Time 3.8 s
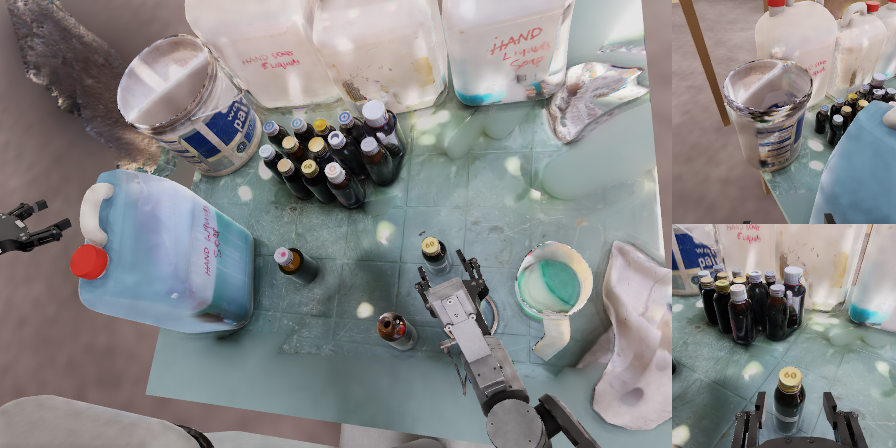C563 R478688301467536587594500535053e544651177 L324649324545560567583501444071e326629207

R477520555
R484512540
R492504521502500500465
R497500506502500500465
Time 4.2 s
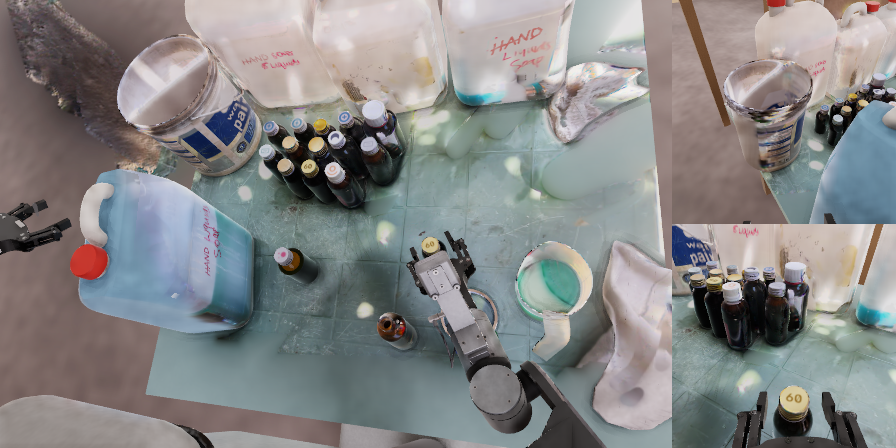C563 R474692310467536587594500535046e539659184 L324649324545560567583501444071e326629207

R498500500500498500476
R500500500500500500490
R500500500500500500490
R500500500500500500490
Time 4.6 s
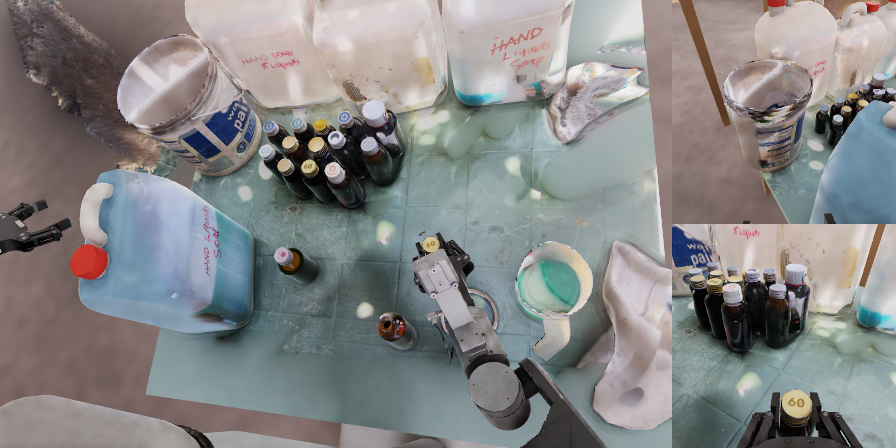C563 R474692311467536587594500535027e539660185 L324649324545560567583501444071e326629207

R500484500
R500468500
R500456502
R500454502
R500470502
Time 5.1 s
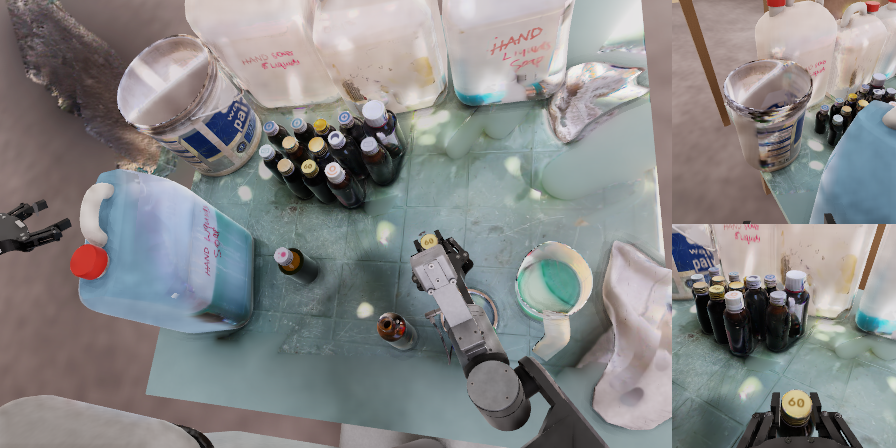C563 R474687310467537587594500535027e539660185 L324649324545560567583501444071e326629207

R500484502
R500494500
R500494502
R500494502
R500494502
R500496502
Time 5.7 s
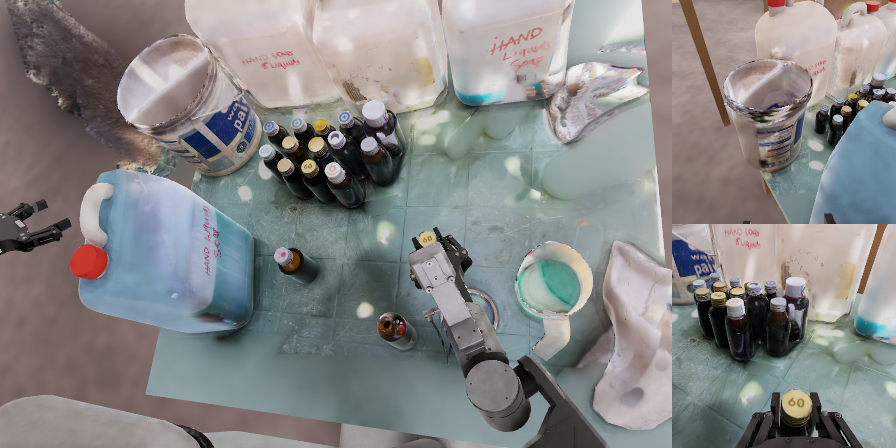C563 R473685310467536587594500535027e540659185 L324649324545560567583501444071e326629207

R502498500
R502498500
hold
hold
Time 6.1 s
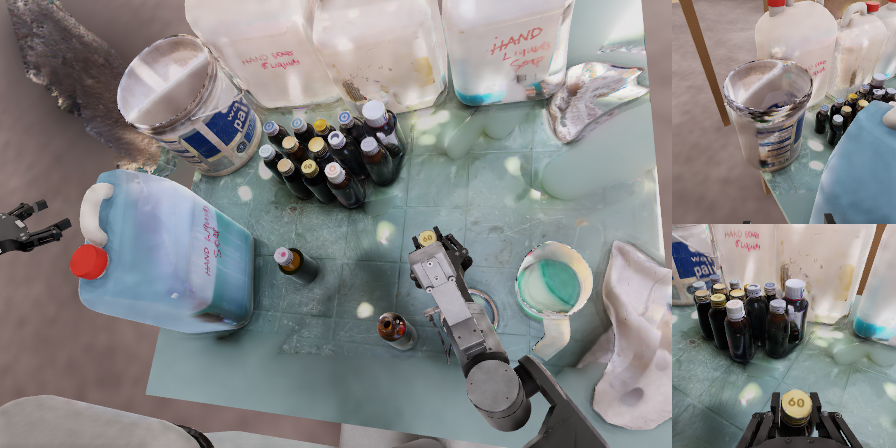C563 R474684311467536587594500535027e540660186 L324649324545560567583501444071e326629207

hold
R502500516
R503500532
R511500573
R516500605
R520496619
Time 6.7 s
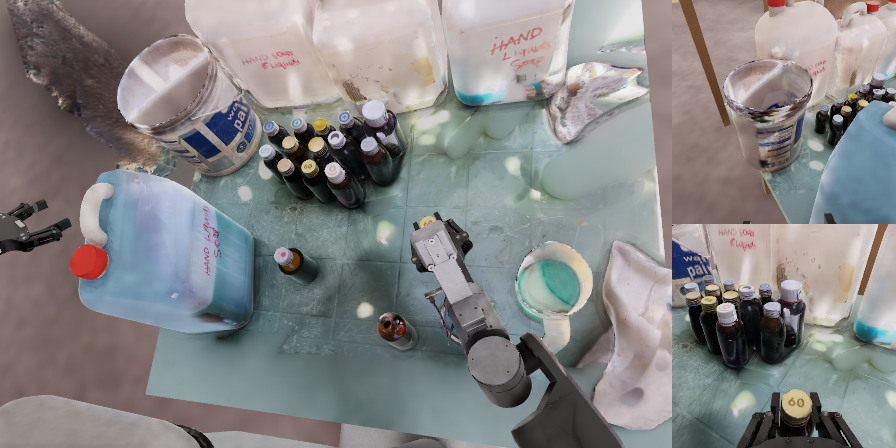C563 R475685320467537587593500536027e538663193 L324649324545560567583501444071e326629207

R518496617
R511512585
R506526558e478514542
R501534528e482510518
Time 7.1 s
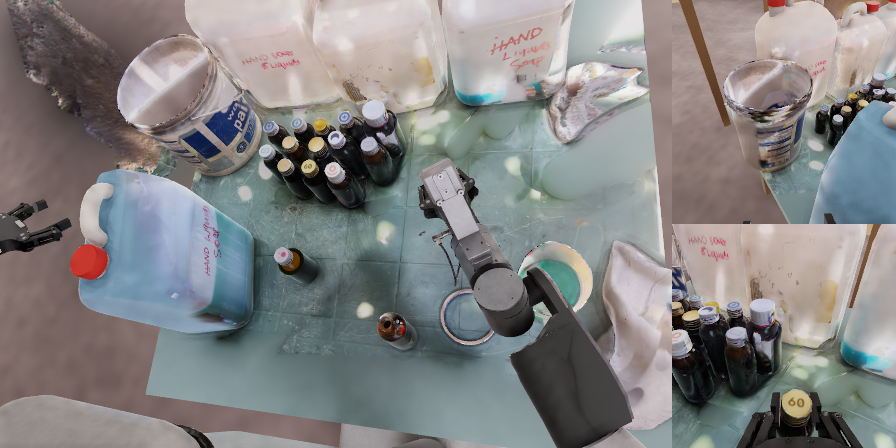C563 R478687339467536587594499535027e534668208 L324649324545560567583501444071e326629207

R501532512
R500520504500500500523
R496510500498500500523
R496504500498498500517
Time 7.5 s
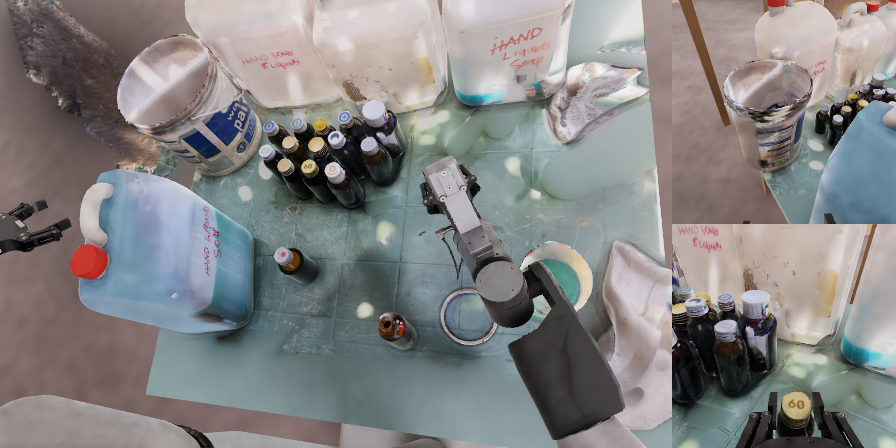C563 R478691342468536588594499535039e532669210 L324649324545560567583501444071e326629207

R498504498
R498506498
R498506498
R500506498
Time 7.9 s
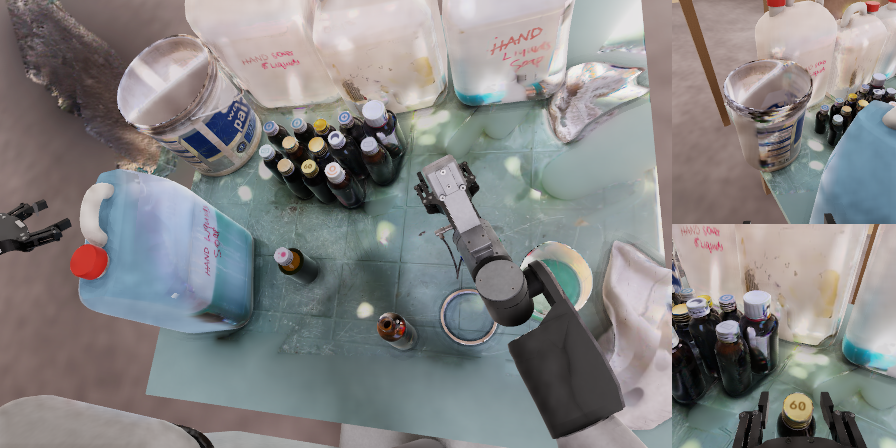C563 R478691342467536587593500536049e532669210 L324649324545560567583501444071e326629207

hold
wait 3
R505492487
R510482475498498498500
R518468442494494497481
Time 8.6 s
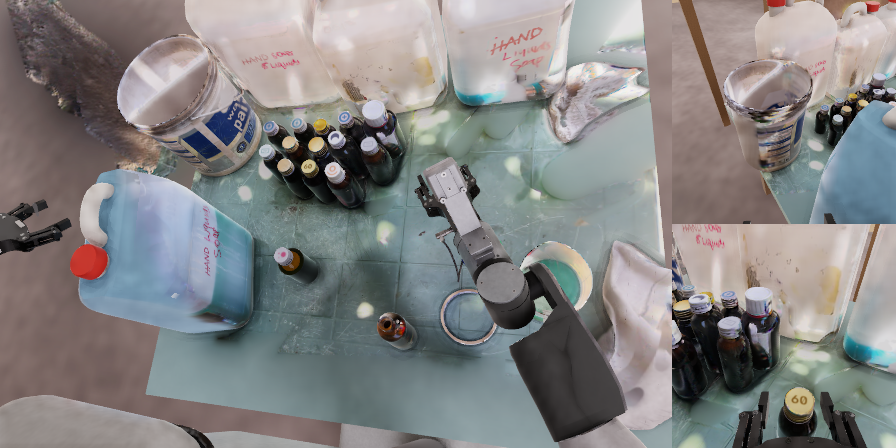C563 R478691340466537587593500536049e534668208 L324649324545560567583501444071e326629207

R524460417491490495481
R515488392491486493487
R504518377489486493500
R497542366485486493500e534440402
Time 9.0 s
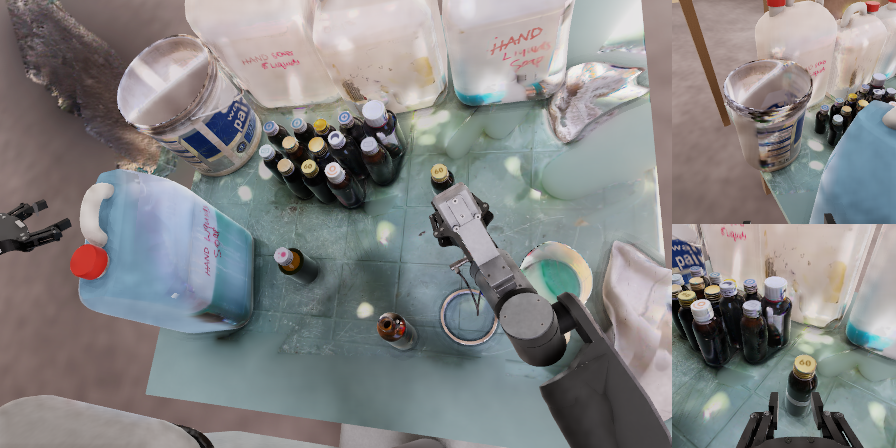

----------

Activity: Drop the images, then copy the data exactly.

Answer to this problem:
Time 3.8 s
C563 R478688301467536587594500535053e544651177 L324649324545560567583501444071e326629207

R477520555
R484512540
R492504521502500500465
R497500506502500500465
Time 4.2 s
C563 R474692310467536587594500535046e539659184 L324649324545560567583501444071e326629207

R498500500500498500476
R500500500500500500490
R500500500500500500490
R500500500500500500490
Time 4.6 s
C563 R474692311467536587594500535027e539660185 L324649324545560567583501444071e326629207

R500484500
R500468500
R500456502
R500454502
R500470502
Time 5.1 s
C563 R474687310467537587594500535027e539660185 L324649324545560567583501444071e326629207

R500484502
R500494500
R500494502
R500494502
R500494502
R500496502
Time 5.7 s
C563 R473685310467536587594500535027e540659185 L324649324545560567583501444071e326629207

R502498500
R502498500
hold
hold
Time 6.1 s
C563 R474684311467536587594500535027e540660186 L324649324545560567583501444071e326629207

hold
R502500516
R503500532
R511500573
R516500605
R520496619
Time 6.7 s
C563 R475685320467537587593500536027e538663193 L324649324545560567583501444071e326629207

R518496617
R511512585
R506526558e478514542
R501534528e482510518
Time 7.1 s
C563 R478687339467536587594499535027e534668208 L324649324545560567583501444071e326629207

R501532512
R500520504500500500523
R496510500498500500523
R496504500498498500517
Time 7.5 s
C563 R478691342468536588594499535039e532669210 L324649324545560567583501444071e326629207

R498504498
R498506498
R498506498
R500506498
Time 7.9 s
C563 R478691342467536587593500536049e532669210 L324649324545560567583501444071e326629207

hold
wait 3
R505492487
R510482475498498498500
R518468442494494497481
Time 8.6 s
C563 R478691340466537587593500536049e534668208 L324649324545560567583501444071e326629207

R524460417491490495481
R515488392491486493487
R504518377489486493500
R497542366485486493500e534440402
Time 9.0 s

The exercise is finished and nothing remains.